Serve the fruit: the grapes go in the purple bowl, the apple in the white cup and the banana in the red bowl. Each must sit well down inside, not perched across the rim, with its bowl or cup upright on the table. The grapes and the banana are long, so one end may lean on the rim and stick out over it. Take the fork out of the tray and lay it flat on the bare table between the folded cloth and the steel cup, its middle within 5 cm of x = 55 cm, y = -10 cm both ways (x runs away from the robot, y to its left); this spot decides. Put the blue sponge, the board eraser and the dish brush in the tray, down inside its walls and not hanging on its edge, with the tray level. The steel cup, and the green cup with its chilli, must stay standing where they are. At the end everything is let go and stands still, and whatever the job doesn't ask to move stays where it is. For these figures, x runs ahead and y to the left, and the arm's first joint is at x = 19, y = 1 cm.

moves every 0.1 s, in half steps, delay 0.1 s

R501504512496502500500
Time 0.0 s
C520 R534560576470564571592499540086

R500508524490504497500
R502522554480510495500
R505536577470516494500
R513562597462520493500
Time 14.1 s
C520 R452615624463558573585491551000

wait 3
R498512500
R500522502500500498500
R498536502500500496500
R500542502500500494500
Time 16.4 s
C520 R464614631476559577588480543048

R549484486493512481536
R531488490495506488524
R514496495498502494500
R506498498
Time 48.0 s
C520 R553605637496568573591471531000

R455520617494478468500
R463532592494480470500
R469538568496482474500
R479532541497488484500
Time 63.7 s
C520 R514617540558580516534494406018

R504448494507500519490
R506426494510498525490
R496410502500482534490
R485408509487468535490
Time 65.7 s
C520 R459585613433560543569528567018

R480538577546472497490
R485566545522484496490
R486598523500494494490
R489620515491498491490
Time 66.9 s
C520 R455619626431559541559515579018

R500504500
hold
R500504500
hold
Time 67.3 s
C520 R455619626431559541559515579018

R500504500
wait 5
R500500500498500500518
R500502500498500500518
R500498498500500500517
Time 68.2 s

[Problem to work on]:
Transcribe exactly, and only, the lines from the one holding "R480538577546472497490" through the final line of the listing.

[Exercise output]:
R480538577546472497490
R485566545522484496490
R486598523500494494490
R489620515491498491490
Time 66.9 s
C520 R455619626431559541559515579018

R500504500
hold
R500504500
hold
Time 67.3 s
C520 R455619626431559541559515579018

R500504500
wait 5
R500500500498500500518
R500502500498500500518
R500498498500500500517
Time 68.2 s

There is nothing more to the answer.